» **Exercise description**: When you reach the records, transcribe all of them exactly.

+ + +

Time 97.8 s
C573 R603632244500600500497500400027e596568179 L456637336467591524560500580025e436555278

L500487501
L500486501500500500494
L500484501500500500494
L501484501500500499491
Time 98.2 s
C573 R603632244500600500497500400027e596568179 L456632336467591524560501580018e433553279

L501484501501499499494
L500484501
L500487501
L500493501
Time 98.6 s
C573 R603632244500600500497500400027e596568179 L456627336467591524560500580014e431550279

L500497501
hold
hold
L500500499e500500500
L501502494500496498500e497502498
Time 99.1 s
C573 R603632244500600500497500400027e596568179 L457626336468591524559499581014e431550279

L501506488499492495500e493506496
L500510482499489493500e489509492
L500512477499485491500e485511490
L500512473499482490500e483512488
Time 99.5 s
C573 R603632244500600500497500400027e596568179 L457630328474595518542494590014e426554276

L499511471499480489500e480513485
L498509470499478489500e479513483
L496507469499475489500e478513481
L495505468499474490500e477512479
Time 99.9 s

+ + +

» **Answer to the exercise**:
Time 97.8 s
C573 R603632244500600500497500400027e596568179 L456637336467591524560500580025e436555278

L500487501
L500486501500500500494
L500484501500500500494
L501484501500500499491
Time 98.2 s
C573 R603632244500600500497500400027e596568179 L456632336467591524560501580018e433553279

L501484501501499499494
L500484501
L500487501
L500493501
Time 98.6 s
C573 R603632244500600500497500400027e596568179 L456627336467591524560500580014e431550279

L500497501
hold
hold
L500500499e500500500
L501502494500496498500e497502498
Time 99.1 s
C573 R603632244500600500497500400027e596568179 L457626336468591524559499581014e431550279

L501506488499492495500e493506496
L500510482499489493500e489509492
L500512477499485491500e485511490
L500512473499482490500e483512488
Time 99.5 s
C573 R603632244500600500497500400027e596568179 L457630328474595518542494590014e426554276

L499511471499480489500e480513485
L498509470499478489500e479513483
L496507469499475489500e478513481
L495505468499474490500e477512479
Time 99.9 s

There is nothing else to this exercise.